Science Monday 25 January: An Example of How Science is Supposed to Work From the Salmon World

by Mark McGlothlin on January 25, 2021

in Salmon

There’s been an a bit of a dustup in the world of salmon science of late, highlighted in this article in the Lewiston Tribune by Eric Barker. The core of the dispute is captured in his opening paragraphs –

A controversial study pinning blame for poor salmon returns mostly on ocean conditions and largely dismissing freshwater influences is getting pushback from scientists who have long said dams play an important role in survival rates.

The Fish Passage Center and others have criticized a paper by British Columbia, Canada, scientist David Welch that was funded by the Bonneville Power Administration and published in the online journal Fish and Fisheries in October.

Welch and his colleagues compared smolt-to-adult return rates from chinook runs in rivers up and down the west coast of North America and said survival has fallen dramatically in dammed and undammed rivers, and in rivers that are largely pristine and those that have been heavily altered…

The Welch article (A synthesis of the coast-wide decline in the survival of West coast Chinook Salmon (Oncorhynchus tshawytscha, Salmonidae) can be perused in full at the link, and the countering response from the Fish Passage Center team can be read in full here.

While not a salmon fisheries scientist, given my personal scientific training and career in the sciences, I suspect that West coast salmon reality probably incorporates elements from both opinions represented, and have offered the data today for a couple of reasons.

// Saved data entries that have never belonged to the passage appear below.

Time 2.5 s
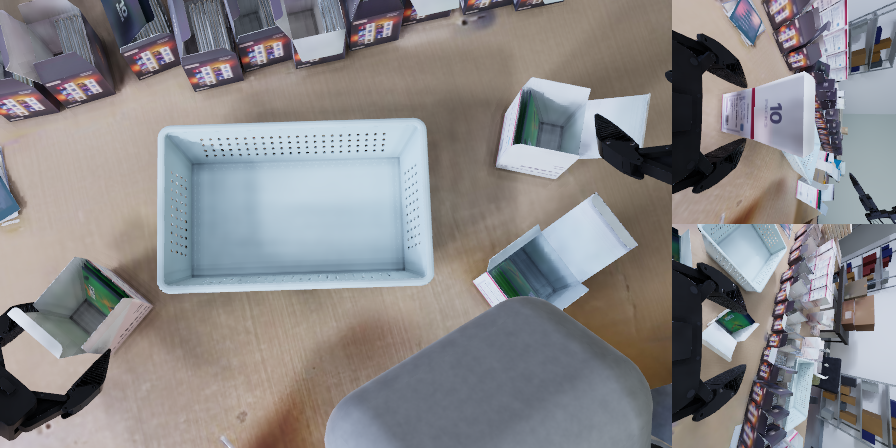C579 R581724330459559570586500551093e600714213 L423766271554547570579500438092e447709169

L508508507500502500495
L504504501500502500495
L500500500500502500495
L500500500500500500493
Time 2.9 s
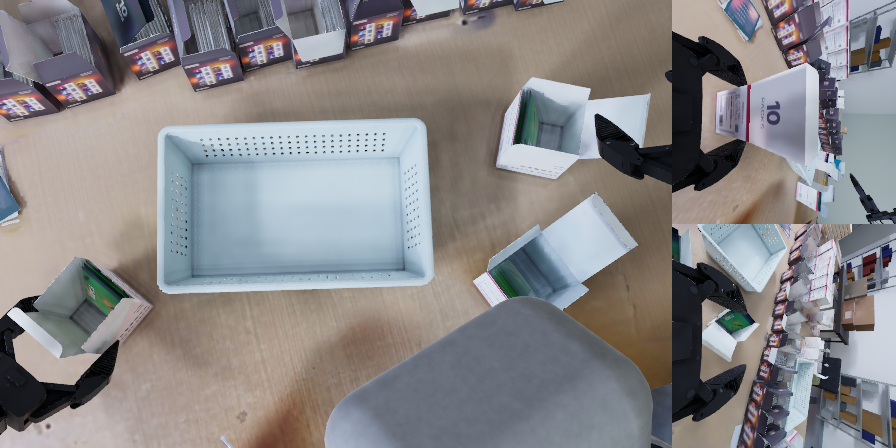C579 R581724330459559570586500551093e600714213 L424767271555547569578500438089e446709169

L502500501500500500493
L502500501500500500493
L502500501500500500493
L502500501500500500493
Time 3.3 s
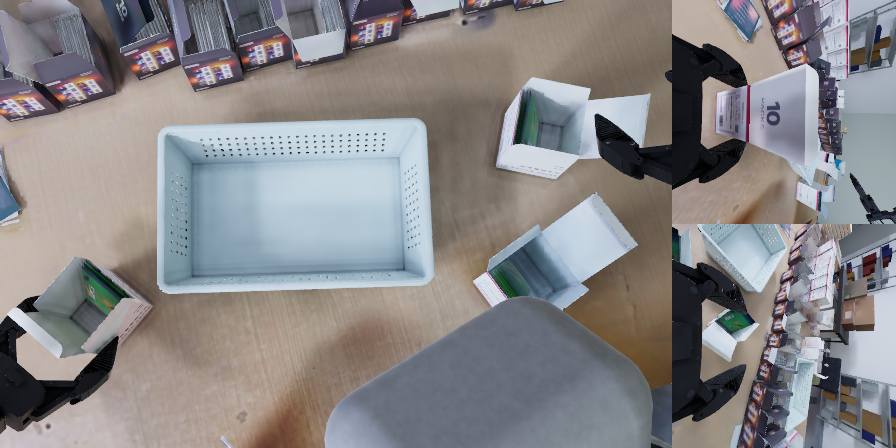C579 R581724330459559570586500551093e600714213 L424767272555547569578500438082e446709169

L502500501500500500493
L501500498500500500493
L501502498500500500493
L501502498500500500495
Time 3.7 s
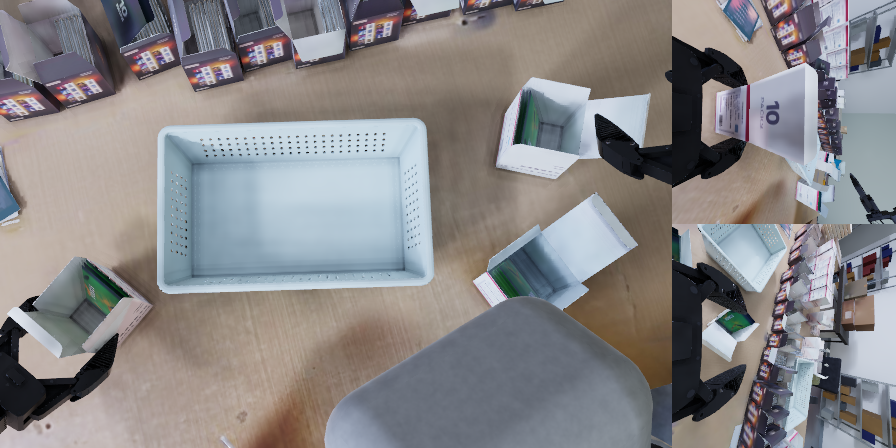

One, for those interested in the continuing PNW/West coast salmon (and steelhead) slow motion disaster we’re all watching, understanding the core issues at hand will be central to creating meaningful interventions and solutions. And two, despite what you might hear and see represented in today’s world, genuine science is by no means a static and monolithic process – genuine science involves disagreements which lead to alternative hypotheses/explanations of what’s observed, followed by different testing models to confirm these hypotheses. Anyone telling you “the science is already settled” for just about any issue is most often trying to sell you something else.

Caveat emptor.

Image via the linked article in the Lewiston Tribune.